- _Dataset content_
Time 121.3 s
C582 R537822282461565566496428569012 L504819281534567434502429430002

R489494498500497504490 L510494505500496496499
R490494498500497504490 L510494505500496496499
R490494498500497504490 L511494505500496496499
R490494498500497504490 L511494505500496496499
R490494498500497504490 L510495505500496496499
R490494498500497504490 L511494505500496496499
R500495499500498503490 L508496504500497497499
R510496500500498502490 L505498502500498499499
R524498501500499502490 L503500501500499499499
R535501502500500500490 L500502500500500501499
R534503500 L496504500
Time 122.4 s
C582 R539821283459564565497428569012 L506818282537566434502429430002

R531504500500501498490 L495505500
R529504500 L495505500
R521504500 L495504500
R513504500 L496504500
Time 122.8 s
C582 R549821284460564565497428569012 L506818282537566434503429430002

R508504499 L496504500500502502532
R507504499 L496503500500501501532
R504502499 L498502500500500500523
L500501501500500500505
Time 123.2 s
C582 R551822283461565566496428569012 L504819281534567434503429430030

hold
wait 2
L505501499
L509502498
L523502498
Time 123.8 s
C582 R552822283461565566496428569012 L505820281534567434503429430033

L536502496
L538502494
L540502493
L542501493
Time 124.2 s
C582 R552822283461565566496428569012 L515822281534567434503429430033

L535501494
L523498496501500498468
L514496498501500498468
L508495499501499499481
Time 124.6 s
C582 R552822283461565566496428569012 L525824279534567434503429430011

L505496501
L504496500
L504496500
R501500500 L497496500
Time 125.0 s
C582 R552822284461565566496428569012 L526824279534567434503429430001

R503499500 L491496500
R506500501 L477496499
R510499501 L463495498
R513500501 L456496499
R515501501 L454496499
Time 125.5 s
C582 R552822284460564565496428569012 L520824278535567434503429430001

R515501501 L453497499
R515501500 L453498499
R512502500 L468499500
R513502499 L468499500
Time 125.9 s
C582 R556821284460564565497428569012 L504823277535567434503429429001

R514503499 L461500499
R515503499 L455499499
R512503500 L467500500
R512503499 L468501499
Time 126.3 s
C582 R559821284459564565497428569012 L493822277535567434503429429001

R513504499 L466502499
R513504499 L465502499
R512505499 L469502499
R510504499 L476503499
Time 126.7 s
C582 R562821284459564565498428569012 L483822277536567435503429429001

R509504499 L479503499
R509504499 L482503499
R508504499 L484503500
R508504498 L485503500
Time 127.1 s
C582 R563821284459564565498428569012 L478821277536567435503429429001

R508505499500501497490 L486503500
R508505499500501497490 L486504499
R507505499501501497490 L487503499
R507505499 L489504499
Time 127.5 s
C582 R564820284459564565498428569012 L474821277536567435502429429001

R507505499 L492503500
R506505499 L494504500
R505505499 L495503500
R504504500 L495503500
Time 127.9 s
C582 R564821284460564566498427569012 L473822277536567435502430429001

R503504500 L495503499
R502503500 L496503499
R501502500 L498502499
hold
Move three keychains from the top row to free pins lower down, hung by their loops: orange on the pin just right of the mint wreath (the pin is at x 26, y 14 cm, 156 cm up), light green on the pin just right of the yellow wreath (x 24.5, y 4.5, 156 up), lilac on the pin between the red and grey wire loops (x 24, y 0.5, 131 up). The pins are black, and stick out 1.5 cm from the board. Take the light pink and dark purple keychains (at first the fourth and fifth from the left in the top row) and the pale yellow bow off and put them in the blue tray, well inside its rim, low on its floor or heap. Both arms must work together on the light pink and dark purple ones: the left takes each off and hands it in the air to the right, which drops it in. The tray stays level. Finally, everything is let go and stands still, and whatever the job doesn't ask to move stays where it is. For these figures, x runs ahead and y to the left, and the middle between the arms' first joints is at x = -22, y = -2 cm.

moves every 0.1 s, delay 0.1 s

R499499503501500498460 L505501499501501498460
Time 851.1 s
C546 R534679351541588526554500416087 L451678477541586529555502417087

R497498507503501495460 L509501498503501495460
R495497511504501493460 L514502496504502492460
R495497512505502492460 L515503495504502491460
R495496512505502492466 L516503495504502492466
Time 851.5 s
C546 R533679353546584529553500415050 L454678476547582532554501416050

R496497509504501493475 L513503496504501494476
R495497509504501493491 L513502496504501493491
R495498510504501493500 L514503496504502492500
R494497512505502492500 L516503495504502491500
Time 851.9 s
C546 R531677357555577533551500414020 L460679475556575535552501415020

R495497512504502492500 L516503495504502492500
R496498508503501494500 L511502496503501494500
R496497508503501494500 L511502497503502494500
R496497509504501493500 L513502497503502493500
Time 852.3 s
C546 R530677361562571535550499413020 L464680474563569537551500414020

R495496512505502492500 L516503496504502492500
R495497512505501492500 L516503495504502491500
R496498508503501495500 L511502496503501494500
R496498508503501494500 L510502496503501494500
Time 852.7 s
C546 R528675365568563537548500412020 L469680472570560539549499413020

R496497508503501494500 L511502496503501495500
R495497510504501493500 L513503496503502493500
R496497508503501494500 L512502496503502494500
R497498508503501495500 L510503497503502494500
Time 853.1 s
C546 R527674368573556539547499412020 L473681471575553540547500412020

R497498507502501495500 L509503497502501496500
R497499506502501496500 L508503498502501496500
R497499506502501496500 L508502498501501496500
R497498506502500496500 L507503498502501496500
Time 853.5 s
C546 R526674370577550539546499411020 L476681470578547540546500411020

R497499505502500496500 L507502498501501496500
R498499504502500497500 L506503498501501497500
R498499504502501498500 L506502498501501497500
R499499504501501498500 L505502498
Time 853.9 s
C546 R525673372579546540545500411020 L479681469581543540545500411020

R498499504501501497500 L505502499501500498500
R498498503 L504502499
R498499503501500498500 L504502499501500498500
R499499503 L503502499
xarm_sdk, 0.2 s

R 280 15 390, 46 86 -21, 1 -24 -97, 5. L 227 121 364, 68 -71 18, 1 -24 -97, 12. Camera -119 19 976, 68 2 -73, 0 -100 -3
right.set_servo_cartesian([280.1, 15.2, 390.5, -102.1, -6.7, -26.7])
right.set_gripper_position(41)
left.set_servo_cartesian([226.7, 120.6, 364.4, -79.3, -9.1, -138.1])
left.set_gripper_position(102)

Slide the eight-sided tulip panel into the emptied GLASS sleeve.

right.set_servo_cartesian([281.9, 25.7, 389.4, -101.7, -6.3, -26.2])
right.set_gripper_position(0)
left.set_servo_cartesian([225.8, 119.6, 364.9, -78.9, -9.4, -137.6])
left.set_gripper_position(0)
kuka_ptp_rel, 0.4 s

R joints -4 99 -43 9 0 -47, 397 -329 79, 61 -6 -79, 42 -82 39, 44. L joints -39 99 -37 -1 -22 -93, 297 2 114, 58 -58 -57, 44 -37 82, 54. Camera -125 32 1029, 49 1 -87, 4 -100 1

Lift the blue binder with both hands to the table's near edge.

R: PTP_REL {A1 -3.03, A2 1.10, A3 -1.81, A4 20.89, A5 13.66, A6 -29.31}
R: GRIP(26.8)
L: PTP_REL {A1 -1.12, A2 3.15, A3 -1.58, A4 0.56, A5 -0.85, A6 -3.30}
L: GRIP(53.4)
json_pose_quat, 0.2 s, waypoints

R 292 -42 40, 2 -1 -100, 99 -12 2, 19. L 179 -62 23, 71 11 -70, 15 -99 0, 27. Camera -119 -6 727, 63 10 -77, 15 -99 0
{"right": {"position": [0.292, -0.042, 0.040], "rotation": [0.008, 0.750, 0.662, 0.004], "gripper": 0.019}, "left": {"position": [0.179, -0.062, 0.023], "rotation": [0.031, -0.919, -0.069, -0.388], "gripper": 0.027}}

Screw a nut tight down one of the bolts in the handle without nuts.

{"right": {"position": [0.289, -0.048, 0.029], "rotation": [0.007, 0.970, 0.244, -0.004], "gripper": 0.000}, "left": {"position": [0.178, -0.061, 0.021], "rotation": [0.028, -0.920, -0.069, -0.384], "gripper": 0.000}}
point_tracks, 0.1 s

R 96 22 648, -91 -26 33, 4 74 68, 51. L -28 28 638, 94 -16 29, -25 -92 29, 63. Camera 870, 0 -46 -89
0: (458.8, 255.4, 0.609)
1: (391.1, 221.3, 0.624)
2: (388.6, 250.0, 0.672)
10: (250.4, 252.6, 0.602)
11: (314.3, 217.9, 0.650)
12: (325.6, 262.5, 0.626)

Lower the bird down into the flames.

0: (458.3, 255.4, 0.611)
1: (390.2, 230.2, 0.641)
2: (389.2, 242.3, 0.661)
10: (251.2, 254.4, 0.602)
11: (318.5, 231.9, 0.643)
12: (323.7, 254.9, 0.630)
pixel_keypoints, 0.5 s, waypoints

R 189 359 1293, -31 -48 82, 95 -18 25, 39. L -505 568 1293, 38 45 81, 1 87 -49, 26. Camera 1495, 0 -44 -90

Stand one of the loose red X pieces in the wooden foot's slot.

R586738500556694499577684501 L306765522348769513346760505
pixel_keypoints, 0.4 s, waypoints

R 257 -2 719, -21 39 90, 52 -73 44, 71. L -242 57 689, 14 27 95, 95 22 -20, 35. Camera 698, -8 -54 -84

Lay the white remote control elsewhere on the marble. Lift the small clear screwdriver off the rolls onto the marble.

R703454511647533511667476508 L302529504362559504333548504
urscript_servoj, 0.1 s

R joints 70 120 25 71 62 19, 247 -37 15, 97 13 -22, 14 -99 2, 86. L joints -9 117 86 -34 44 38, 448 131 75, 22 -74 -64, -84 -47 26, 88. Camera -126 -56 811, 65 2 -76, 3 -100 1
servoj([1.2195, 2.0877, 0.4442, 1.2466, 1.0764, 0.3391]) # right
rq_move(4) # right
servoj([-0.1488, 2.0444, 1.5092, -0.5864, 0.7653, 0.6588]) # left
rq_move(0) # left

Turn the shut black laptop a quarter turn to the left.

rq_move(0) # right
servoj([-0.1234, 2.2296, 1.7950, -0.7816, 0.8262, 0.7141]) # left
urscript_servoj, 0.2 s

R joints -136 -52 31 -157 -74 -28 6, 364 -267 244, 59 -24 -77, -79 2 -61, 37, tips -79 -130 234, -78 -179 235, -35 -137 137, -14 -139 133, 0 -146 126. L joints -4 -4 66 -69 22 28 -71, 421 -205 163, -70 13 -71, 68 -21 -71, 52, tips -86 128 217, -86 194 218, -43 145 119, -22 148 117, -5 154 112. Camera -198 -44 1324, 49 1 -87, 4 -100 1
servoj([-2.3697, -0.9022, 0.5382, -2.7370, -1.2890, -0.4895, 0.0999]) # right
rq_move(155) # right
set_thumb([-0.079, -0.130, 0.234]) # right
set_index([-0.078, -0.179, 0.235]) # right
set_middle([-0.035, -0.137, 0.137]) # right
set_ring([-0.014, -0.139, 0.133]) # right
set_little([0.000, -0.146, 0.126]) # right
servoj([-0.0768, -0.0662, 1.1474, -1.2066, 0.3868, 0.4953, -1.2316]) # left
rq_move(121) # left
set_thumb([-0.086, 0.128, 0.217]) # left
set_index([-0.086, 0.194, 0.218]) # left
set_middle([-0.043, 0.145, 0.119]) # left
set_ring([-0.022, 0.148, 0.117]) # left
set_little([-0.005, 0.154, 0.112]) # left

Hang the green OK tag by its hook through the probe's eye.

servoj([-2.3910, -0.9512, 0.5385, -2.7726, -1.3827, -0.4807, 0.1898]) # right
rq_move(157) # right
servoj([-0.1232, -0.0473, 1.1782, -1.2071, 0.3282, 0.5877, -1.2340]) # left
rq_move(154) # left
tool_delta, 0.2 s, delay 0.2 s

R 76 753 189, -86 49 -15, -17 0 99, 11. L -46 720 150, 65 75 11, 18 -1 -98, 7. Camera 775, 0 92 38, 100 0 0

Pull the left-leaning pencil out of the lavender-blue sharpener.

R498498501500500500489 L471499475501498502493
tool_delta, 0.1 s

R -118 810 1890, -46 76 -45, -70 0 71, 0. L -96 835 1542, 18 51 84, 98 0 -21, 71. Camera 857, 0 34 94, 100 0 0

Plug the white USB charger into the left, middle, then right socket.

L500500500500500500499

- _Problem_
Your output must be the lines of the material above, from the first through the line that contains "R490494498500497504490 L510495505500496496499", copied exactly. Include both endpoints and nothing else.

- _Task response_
Time 121.3 s
C582 R537822282461565566496428569012 L504819281534567434502429430002

R489494498500497504490 L510494505500496496499
R490494498500497504490 L510494505500496496499
R490494498500497504490 L511494505500496496499
R490494498500497504490 L511494505500496496499
R490494498500497504490 L510495505500496496499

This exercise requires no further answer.